When it dies due to the MesosDriver it wont give you a whole lot to go on. It is my opinion when the code handles the ImportError exception it should pay that message forward to the logger. The message it gives now is far to vague to truly figure out why it failed. I managed to figure out the pain by opening a python repl and attempt to import mesos.native this should give you a good idea of what is really broke.

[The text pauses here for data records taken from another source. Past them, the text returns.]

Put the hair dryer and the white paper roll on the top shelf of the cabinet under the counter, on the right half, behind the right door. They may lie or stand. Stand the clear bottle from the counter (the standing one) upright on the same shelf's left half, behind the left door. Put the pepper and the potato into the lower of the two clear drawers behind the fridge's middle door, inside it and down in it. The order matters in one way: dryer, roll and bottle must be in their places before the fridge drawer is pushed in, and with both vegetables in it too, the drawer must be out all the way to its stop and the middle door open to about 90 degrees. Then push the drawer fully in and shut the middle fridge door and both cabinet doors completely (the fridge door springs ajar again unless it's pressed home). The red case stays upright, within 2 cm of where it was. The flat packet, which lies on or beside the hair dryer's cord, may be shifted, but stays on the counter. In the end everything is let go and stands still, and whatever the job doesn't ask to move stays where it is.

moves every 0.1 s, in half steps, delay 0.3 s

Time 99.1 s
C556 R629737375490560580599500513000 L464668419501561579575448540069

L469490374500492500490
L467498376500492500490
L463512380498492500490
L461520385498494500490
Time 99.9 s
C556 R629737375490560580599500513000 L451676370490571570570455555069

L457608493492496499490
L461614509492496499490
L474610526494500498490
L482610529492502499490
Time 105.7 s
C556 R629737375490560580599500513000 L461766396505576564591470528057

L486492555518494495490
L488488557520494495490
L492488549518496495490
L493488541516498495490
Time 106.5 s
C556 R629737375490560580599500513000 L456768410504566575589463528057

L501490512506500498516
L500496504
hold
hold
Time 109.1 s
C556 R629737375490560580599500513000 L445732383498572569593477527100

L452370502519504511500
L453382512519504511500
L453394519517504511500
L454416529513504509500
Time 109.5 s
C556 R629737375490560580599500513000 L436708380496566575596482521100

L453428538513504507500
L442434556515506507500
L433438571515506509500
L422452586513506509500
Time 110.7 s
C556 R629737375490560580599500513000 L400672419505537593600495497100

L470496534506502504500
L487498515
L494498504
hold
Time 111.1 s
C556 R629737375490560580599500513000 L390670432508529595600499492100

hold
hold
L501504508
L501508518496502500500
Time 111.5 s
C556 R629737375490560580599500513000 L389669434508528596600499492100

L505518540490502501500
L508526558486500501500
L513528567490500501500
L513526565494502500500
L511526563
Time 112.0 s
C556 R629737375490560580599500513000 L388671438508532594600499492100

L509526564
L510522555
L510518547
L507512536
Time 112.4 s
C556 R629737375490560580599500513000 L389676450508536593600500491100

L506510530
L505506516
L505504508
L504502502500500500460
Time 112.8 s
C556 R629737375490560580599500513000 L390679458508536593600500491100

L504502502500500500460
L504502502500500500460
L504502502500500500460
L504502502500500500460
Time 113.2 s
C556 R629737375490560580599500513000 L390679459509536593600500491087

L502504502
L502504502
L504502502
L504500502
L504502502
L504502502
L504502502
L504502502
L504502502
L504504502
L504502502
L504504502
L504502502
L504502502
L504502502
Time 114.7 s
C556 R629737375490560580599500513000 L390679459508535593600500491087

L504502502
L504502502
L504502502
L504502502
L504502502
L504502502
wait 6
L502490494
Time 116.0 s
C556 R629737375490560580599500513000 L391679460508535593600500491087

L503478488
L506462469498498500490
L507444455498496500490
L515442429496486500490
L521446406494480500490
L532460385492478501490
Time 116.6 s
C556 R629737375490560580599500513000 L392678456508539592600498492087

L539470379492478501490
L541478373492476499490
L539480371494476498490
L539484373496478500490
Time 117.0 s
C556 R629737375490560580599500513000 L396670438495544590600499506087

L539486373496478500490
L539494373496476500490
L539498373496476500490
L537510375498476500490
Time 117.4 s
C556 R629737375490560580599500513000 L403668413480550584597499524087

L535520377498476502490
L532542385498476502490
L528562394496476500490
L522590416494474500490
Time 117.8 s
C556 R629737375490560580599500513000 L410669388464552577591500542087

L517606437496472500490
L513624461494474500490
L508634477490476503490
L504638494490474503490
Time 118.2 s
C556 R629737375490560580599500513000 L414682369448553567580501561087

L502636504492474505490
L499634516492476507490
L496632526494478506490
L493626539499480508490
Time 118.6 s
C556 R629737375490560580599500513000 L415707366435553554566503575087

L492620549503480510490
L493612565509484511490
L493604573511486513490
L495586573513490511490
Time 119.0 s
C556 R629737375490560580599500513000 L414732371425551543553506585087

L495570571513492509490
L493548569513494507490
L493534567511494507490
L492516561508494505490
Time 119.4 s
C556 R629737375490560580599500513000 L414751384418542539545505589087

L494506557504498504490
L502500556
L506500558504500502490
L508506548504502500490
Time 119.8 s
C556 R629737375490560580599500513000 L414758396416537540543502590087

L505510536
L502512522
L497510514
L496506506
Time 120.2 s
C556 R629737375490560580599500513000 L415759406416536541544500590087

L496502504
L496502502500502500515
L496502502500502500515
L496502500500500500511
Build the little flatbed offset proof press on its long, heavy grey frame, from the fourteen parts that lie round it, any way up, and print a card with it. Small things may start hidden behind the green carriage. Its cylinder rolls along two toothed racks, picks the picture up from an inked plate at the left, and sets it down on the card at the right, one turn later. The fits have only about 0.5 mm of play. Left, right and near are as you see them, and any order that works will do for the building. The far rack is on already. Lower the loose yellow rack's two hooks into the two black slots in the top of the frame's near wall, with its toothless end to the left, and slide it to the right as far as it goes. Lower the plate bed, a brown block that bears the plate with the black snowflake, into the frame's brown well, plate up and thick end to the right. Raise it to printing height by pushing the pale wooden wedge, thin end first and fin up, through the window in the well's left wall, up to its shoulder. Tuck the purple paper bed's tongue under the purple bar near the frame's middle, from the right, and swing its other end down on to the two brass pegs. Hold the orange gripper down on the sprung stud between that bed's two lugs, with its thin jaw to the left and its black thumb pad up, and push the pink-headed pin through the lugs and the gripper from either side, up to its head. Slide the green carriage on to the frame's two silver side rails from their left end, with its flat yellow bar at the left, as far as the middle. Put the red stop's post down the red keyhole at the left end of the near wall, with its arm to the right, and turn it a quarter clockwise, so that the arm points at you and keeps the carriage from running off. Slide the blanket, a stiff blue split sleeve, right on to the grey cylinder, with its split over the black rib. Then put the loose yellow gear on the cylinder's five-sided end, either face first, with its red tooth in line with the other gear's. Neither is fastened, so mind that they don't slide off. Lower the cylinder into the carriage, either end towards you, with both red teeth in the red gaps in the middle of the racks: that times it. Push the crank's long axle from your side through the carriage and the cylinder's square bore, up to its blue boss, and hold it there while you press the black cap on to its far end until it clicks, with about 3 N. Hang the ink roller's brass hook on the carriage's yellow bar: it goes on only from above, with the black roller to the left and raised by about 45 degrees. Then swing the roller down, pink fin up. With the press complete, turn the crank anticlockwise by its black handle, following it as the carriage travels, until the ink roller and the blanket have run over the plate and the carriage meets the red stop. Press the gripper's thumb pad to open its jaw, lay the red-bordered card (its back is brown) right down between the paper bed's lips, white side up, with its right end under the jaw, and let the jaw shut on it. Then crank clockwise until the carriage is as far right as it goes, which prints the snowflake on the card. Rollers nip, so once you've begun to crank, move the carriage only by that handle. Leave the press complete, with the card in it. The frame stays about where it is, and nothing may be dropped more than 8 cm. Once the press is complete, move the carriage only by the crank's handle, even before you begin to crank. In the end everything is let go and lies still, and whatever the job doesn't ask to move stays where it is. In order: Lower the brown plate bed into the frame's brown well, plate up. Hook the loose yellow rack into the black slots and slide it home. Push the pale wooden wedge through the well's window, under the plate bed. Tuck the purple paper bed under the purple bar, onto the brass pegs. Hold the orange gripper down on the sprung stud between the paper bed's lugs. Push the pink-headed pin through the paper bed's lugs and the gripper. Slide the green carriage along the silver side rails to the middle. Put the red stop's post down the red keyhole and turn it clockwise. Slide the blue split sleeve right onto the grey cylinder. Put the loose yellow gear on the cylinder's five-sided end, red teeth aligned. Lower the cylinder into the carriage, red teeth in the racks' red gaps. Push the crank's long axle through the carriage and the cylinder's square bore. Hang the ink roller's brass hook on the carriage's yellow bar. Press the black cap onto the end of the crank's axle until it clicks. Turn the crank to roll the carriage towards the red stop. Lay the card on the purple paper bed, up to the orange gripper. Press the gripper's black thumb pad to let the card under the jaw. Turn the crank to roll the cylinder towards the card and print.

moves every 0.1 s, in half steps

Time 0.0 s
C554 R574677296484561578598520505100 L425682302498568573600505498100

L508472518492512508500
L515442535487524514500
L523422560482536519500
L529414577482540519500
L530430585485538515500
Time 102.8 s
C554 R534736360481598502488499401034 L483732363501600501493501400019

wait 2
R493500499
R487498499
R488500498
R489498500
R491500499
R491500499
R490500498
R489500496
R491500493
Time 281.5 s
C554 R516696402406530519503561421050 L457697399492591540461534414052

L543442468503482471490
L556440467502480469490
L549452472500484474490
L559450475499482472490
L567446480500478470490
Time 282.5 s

What are all these .pex files

When you build all the parts of Apache Aurora, you will see all sorts of .pex files that need to be put in various places. It can be a challenge to discern the purpose of them all to the uninitiated. I will give a list and a general idea of what they each do, keep in mind I am still learning a lot of this myself.

  • thermos_executor.pex: This is the executor, it is the governor of all mesos tasks that are scheduled. It resides on the mesos slaves, at the path you configured in your aurora-scheduler arguments.
  • gc_executor.pex: This is the janitor, it is scheduled by the aurora-scheduler to seek and clean all cruft and clean up space, reap dead jobs that are lingering around the mesos slaves. It to resides on the mesos slaves in a path that you define in the aurora-scheduler arguments.
  • thermos_observer.pex: This tool is a service that runs on each mesos slave it allows the consumers of aurora to look at the details of each process and status of the jobs.
  • aurora.pex: This is the tools to schedule jobs, it may run on a machine that can speak to the mesos hosts using LIBPROCESS_HOST:LIBPROCESS_PORT It has a -h flag.
  • aurora_admin.pex: This is used for administrator level tasks in the aurora cluster, it is where you set quotas for roles as well as other features. It has a -h flag

Diagnosing trouble

A good place to start is the logs in the mesos slave for such things as LOST tasks etc. It is generally a failure with the thermos_executor.pex I have found; beyond that it’s probably a broke .aurora file that you generally can discern by observing the log entries for each process in the thermos_observer.